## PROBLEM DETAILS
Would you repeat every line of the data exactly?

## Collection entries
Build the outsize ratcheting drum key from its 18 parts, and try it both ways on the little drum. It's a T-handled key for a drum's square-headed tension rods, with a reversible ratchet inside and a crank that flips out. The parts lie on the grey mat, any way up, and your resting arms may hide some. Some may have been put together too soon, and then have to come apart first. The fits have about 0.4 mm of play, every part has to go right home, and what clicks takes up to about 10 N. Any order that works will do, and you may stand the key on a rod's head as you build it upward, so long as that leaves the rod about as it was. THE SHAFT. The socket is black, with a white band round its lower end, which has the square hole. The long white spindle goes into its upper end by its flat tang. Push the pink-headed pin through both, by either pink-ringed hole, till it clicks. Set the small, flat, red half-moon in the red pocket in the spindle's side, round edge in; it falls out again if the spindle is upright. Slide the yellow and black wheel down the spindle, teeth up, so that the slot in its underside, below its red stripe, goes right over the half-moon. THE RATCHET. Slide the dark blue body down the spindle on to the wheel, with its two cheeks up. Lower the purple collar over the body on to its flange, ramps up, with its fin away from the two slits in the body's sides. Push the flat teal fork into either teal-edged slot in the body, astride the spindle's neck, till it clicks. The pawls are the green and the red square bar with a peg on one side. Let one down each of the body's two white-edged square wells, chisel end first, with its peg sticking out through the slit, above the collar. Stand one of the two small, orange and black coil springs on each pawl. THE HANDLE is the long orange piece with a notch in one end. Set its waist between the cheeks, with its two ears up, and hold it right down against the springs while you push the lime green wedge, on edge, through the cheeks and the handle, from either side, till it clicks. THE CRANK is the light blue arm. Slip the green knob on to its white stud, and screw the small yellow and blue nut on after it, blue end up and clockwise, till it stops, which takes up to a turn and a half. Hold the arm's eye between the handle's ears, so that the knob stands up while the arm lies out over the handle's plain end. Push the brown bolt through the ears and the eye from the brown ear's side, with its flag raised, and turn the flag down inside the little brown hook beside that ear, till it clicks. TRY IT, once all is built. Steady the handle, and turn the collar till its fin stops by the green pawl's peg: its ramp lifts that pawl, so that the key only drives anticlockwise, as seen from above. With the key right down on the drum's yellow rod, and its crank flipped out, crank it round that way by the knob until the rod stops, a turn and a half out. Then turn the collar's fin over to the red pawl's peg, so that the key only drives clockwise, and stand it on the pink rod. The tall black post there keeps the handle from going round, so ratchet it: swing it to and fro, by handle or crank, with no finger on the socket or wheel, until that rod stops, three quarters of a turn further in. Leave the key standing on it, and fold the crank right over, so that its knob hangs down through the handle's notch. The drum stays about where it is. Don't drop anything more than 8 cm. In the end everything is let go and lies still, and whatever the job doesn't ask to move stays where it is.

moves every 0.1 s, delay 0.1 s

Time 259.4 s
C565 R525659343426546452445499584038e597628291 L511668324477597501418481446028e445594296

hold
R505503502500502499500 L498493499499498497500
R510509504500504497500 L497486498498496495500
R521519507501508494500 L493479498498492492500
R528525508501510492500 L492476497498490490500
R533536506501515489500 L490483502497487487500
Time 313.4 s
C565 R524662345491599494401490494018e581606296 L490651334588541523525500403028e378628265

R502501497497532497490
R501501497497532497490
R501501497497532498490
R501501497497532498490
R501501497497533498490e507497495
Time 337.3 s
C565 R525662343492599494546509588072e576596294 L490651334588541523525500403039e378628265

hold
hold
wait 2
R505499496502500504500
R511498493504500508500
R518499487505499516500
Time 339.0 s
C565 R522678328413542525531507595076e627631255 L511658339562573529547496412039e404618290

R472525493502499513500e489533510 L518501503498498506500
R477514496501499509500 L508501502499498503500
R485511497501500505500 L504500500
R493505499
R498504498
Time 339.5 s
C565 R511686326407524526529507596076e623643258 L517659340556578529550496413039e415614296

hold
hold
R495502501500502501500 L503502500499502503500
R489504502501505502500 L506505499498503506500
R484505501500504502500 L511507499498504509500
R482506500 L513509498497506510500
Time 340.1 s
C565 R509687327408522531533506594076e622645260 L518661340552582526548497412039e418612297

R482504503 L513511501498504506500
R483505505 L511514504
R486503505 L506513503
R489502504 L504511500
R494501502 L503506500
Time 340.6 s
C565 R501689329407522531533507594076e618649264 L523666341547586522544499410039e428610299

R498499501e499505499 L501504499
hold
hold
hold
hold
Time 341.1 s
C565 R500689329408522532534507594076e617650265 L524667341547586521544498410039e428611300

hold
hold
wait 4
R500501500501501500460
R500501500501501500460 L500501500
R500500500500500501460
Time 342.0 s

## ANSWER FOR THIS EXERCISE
Build the outsize ratcheting drum key from its 18 parts, and try it both ways on the little drum. It's a T-handled key for a drum's square-headed tension rods, with a reversible ratchet inside and a crank that flips out. The parts lie on the grey mat, any way up, and your resting arms may hide some. Some may have been put together too soon, and then have to come apart first. The fits have about 0.4 mm of play, every part has to go right home, and what clicks takes up to about 10 N. Any order that works will do, and you may stand the key on a rod's head as you build it upward, so long as that leaves the rod about as it was. THE SHAFT. The socket is black, with a white band round its lower end, which has the square hole. The long white spindle goes into its upper end by its flat tang. Push the pink-headed pin through both, by either pink-ringed hole, till it clicks. Set the small, flat, red half-moon in the red pocket in the spindle's side, round edge in; it falls out again if the spindle is upright. Slide the yellow and black wheel down the spindle, teeth up, so that the slot in its underside, below its red stripe, goes right over the half-moon. THE RATCHET. Slide the dark blue body down the spindle on to the wheel, with its two cheeks up. Lower the purple collar over the body on to its flange, ramps up, with its fin away from the two slits in the body's sides. Push the flat teal fork into either teal-edged slot in the body, astride the spindle's neck, till it clicks. The pawls are the green and the red square bar with a peg on one side. Let one down each of the body's two white-edged square wells, chisel end first, with its peg sticking out through the slit, above the collar. Stand one of the two small, orange and black coil springs on each pawl. THE HANDLE is the long orange piece with a notch in one end. Set its waist between the cheeks, with its two ears up, and hold it right down against the springs while you push the lime green wedge, on edge, through the cheeks and the handle, from either side, till it clicks. THE CRANK is the light blue arm. Slip the green knob on to its white stud, and screw the small yellow and blue nut on after it, blue end up and clockwise, till it stops, which takes up to a turn and a half. Hold the arm's eye between the handle's ears, so that the knob stands up while the arm lies out over the handle's plain end. Push the brown bolt through the ears and the eye from the brown ear's side, with its flag raised, and turn the flag down inside the little brown hook beside that ear, till it clicks. TRY IT, once all is built. Steady the handle, and turn the collar till its fin stops by the green pawl's peg: its ramp lifts that pawl, so that the key only drives anticlockwise, as seen from above. With the key right down on the drum's yellow rod, and its crank flipped out, crank it round that way by the knob until the rod stops, a turn and a half out. Then turn the collar's fin over to the red pawl's peg, so that the key only drives clockwise, and stand it on the pink rod. The tall black post there keeps the handle from going round, so ratchet it: swing it to and fro, by handle or crank, with no finger on the socket or wheel, until that rod stops, three quarters of a turn further in. Leave the key standing on it, and fold the crank right over, so that its knob hangs down through the handle's notch. The drum stays about where it is. Don't drop anything more than 8 cm. In the end everything is let go and lies still, and whatever the job doesn't ask to move stays where it is.

moves every 0.1 s, delay 0.1 s

Time 259.4 s
C565 R525659343426546452445499584038e597628291 L511668324477597501418481446028e445594296

hold
R505503502500502499500 L498493499499498497500
R510509504500504497500 L497486498498496495500
R521519507501508494500 L493479498498492492500
R528525508501510492500 L492476497498490490500
R533536506501515489500 L490483502497487487500
Time 313.4 s
C565 R524662345491599494401490494018e581606296 L490651334588541523525500403028e378628265

R502501497497532497490
R501501497497532497490
R501501497497532498490
R501501497497532498490
R501501497497533498490e507497495
Time 337.3 s
C565 R525662343492599494546509588072e576596294 L490651334588541523525500403039e378628265

hold
hold
wait 2
R505499496502500504500
R511498493504500508500
R518499487505499516500
Time 339.0 s
C565 R522678328413542525531507595076e627631255 L511658339562573529547496412039e404618290

R472525493502499513500e489533510 L518501503498498506500
R477514496501499509500 L508501502499498503500
R485511497501500505500 L504500500
R493505499
R498504498
Time 339.5 s
C565 R511686326407524526529507596076e623643258 L517659340556578529550496413039e415614296

hold
hold
R495502501500502501500 L503502500499502503500
R489504502501505502500 L506505499498503506500
R484505501500504502500 L511507499498504509500
R482506500 L513509498497506510500
Time 340.1 s
C565 R509687327408522531533506594076e622645260 L518661340552582526548497412039e418612297

R482504503 L513511501498504506500
R483505505 L511514504
R486503505 L506513503
R489502504 L504511500
R494501502 L503506500
Time 340.6 s
C565 R501689329407522531533507594076e618649264 L523666341547586522544499410039e428610299

R498499501e499505499 L501504499
hold
hold
hold
hold
Time 341.1 s
C565 R500689329408522532534507594076e617650265 L524667341547586521544498410039e428611300

hold
hold
wait 4
R500501500501501500460
R500501500501501500460 L500501500
R500500500500500501460
Time 342.0 s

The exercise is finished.